Thankfully, we don’t have to do all of these steps manually, since there already exists actions that you can download and use, such as the checkout action provided by GitHub’s actions account, along with the quarto-actions/setup and quarto-actions/publish actions provided by the Quarto team in their quarto-dev actions repository.

So we’ll first set up the jobs section with a job named build-deploy that runs-on the latest version of Ubuntu:

jobs:
  build-deploy:
    runs-on: ubuntu-latest

Next is to start the steps for the job, first of which is to check out the repository:

    steps:
      - name: Check out repository
        uses: actions/checkout@v4

Note the use of @v4 to indicate that we use the fourth version of the checkout action.

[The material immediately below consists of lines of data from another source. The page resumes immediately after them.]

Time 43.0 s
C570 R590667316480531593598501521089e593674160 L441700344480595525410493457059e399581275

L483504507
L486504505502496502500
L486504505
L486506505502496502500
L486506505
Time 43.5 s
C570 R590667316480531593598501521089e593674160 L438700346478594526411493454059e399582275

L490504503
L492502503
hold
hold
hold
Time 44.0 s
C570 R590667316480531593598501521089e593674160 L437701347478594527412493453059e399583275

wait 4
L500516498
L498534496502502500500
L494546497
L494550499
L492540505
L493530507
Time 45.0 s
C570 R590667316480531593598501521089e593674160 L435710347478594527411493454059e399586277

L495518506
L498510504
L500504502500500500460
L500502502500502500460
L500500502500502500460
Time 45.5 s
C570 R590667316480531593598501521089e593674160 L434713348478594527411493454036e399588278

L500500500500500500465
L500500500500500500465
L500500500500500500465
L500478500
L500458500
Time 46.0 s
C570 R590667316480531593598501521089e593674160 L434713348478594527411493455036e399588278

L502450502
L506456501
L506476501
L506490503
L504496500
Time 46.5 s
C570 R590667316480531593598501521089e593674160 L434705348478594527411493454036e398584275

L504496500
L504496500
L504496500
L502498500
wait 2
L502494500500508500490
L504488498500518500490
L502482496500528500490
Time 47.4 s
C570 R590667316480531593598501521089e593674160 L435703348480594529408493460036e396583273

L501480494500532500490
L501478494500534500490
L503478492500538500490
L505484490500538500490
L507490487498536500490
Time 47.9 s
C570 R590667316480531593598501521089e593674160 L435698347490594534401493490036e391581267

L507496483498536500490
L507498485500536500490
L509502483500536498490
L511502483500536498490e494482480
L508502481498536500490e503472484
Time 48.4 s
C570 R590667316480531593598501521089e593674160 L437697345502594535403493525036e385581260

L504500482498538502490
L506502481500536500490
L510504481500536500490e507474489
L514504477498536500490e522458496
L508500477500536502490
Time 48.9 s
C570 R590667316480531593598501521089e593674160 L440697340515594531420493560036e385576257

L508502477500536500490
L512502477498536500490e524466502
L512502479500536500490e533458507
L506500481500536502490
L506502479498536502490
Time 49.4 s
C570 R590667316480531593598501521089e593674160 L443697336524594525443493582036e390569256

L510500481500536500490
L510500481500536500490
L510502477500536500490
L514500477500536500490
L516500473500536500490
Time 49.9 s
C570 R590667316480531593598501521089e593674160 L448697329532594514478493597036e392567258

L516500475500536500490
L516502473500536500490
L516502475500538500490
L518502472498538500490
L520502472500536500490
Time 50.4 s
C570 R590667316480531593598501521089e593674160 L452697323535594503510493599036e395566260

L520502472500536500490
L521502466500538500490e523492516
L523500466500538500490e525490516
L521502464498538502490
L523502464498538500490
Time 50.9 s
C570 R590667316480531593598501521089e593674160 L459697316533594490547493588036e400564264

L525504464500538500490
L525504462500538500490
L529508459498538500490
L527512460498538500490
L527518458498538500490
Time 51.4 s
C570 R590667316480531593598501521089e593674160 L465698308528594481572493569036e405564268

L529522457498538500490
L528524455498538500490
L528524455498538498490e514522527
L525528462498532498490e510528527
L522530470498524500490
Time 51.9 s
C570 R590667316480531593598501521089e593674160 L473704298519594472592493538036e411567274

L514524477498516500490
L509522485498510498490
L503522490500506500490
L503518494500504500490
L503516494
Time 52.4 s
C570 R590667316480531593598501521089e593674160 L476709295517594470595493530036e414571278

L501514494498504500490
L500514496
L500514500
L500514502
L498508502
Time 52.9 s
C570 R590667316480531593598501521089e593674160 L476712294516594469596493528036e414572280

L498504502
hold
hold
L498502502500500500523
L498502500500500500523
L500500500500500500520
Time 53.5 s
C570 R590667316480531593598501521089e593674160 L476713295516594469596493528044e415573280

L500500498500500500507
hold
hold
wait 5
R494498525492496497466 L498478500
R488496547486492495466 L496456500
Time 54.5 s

Next, we’ll install Quarto:

      - name: Set up Quarto
        uses: quarto-dev/quarto-actions/setup@v2

In this case, we need to provide the Quarto setup action (using the second version v2). Lastly, we want to run Quarto to build the website and publish it to the gh-pages branch:

      - name: Publish to GitHub Pages (and render) 
        uses: quarto-dev/quarto-actions/publish@v2
        with:
          target: gh-pages
        env:
          GITHUB_TOKEN: ${{ secrets.GITHUB_TOKEN }} 

Because we will be saving the built website to the gh-pages branch, we need to specify the output location (using the target argument accessible with the with: field) to be gh-pages. Saving to the gh-pages branch requires using the GITHUB_TOKEN environment, which is found within the secrets object.

Note

This information about the GITHUB_TOKEN is found within Quarto’s documentation as well as is included within their template file.

Your workflow should now look something like this in it’s entirety:

name: Build website
on:
  push:
    branches:
      - main
permissions: 
    contents: write
    pages: write
jobs:
  build-deploy:
    runs-on: ubuntu-latest
    steps:
      - name: Check out repository
        uses: actions/checkout@v4
      - name: Set up Quarto
        uses: quarto-dev/quarto-actions/setup@v2
      - name: Publish to GitHub Pages (and render) 
        uses: quarto-dev/quarto-actions/publish@v2
        with:
          target: gh-pages
        env:
          GITHUB_TOKEN: ${{ secrets.GITHUB_TOKEN }} 

With these few lines of code, we now have a GitHub Actions workflow that will take the Markdown files (.qmd) within the repository and build them into a website every time changes are pushed to the main branch of your repository!

Summary

  • You can use GitHub’s servers to run code or a series of tasks by through the GitHub Actions feature.
  • A workflow is a YAML file (.yml or .yaml) that is found in the .github/workflows/ folder of a Git repository.
  • One workflow file contains a list of instructions for the server to run to complete specific tasks.
  • Make use of custom actions (reusable workflows) instead of creating your own workflows from scratch.
  • Within the .github/workflows/ folder you can have many workflows doing many different things for you for the repository they are kept in.
  • There are three main sections to an workflow: on, permissions, and jobs.
    • The on section tells GitHub when the workflow should run.
    • The optional permissions section tells GitHub what extra permissions the workflow can have, if needed. The default is that the workflow will have no permissions to read or write to files in the repository.
    • The jobs section is where the actual instructions are listed that form the core of a workflow. The jobs section is composed of its own set of subsections: name, runs-on, and steps.
    • The steps sub-section of jobs is where the actual code-based instructions are put that tell GitHub what it should run. Each step is a separate item in the list and is composed of a few parts: name, uses, with, env, and run.
  • There are a large number of pre-made actions available from GitHub on their Marketplace and other sources that you can use in your own workflow.